And with the government-run furlough scheme set to end in October, the worst could be yet to come for Lloyds. The ending of the scheme is set to trigger a wave of job losses that may, in turn, lead to more credit defaults for the bank. Lloyds has already had to set aside £3.8bn in impairment charges for this eventuality.
Still, there is hope. Figures show that GDP went up 8.7% in June, fuelled by consumer spending as lockdown measures eased. The next update will be crucial for understanding whether this is a longer-term trend or a one-off.
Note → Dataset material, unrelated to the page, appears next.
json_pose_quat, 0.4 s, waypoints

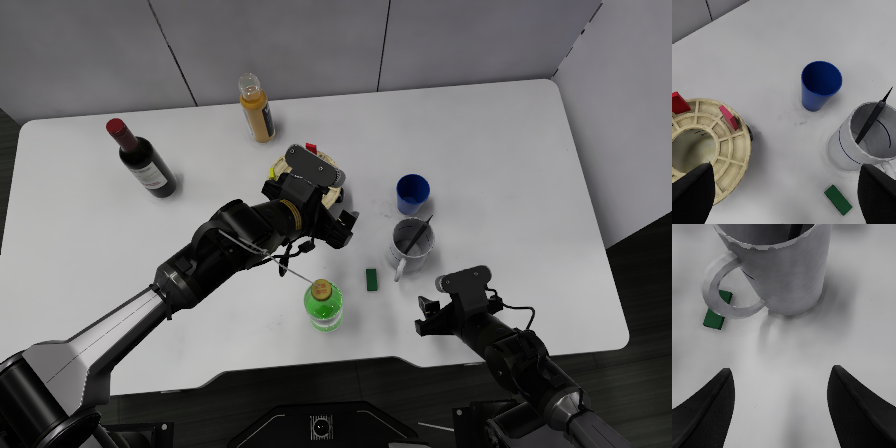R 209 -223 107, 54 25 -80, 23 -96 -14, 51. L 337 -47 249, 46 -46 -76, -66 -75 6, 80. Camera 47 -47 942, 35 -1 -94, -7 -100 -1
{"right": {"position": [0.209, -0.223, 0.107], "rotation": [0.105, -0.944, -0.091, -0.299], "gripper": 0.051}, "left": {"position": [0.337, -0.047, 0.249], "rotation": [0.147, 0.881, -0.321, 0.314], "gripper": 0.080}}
If GDP continues to go up, Lloyds’ share price could see a sustained run past 30p.
|PE ratio (TTM)||72.28|
|Quarterly Revenue Growth (YoY)||-69.5%|
Lloyds share price vitals, Yahoo Finance, 17 August 2020
So, time to buy Lloyds?
Topping 30p would be one thing, but sustained momentum could see Lloyds’ share price break to 40p. UBS has a 40p price target on Lloyds, which would see a 38.1% upside on the current price through 14 August’s close.
Among the wider pool of analysts, Lloyds’ share price carries a 39p 12-month average target. Hitting this would see a 47.7% upside on Lloyds’ current share price. With the stock still trading 60% below its 52-week high, now could be the time to buy Lloyds.